インライン SQL PL

インライン SQL PL は SQL PL フィーチャーのサブセットであり、コンパウンド SQL (インライン化) ステートメントで使用することができます。

コンパウンド SQL (インライン化) ステートメントは、単独で実行したり、トリガー、SQL 関数、または SQL メソッドの本体のインプリメントに使用したりできます。 Db2® CLP が基本 SQL スクリプト言語のサポートを提供する対話モードの場合は、ここからコンパウンド SQL (インライン化) ステートメントを単独で実行できます。

インライン SQL PL が「インライン」と記述されるのは、 このロジックが、それを参照する SQL ステートメントに展開され、この SQL ステートメントを使って実行されるからです。

以下の SQL PL ステートメントは、インライン SQL PL ステートメントのセットの一部とみなされます。
  • 変数に関連したステートメント
    • DECLARE <variable>
    • DECLARE <condition>
    • SET ステートメント (代入文)
  • 条件ステートメント
    • IF
    • CASE 式
  • ループ・ステートメント
    • FOR
    • WHILE
  • 制御転送ステートメント
    • GOTO
    • ITERATE
    • LEAVE
    • RETURN
  • エラー管理ステートメント
    • SIGNAL
    • GET DIAGNOSTICS

SQL プロシージャーでサポートされるこれ以外の SQL PL ステートメントは、コンパウンド SQL (インライン化) ステートメントではサポートされません。 カーソルおよび条件ハンドラーはインライン SQL PL ではサポートされないため、RESIGNAL ステートメントもサポートされません。

インライン SQL PL ステートメントはコンパウンド SQL (インライン化) ステートメントで実行する必要があるため、PREPARE、EXECUTE、または EXECUTE IMMEDIATE ステートメントに対するサポートはありません。

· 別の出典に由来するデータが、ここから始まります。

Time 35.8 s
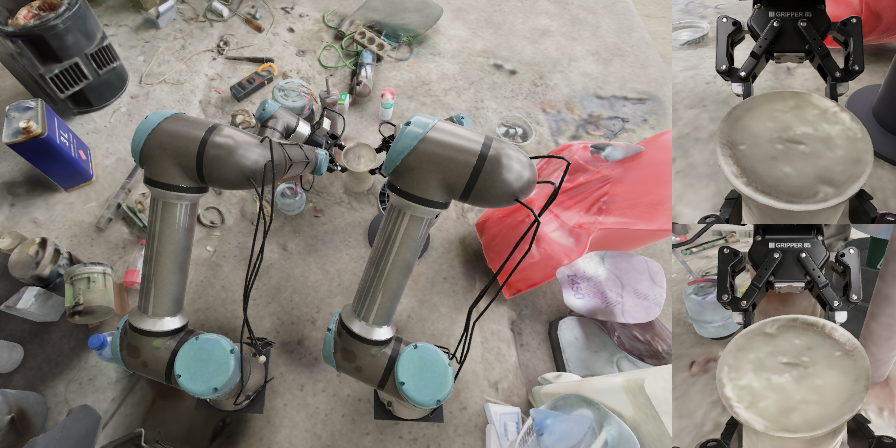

また ATOMIC は、動的に準備または実行されるコンパウンド SQL (インライン化) ステートメント内で指定する必要があるため、すべてのメンバー・ステートメントを正常にコミットするか、またはまったくコミットしないかのどちらかでなければなりません。 それゆえ、COMMIT および ROLLBACK ステートメントはどちらもサポートされません。

LOOP および REPEAT ステートメントに関しては、WHILE ステートメントを使用することにより、同等のロジックをインプリメントすることができます。

インライン SQL PL を持つスタンドアロン・スクリプトは、コマンド行プロセッサー (CLP) スクリプト内で動的に準備または実行されるコンパウンド SQL (インライン化) ステートメントの実行、または CLP プロンプトからの直接の実行から成ります。 動的に準備または実行されるコンパウンド SQL (インライン化) ステートメントはキーワード BEGIN と END によってバインドされます。このステートメントはデフォルト以外の終了文字で終了しなければなりません。 これには SQL PL およびそれ以外の SQL ステートメントを含めることができます。

インライン SQL PL ステートメントは、個別にコンパイルされるのではなく、それを参照する SQL ステートメント内に展開されるものなので、プロシージャー・ロジックを SQL プロシージャー内の SQL PL でインプリメントするのか、関数、トリガー、または動的に準備または実行されるコンパウンド SQL (コンパイル済み) ステートメント内のインライン SQL PL によってインプリメントするのかを計画するときには、パフォーマンスに関する考慮事項についていくらか検討する必要があります。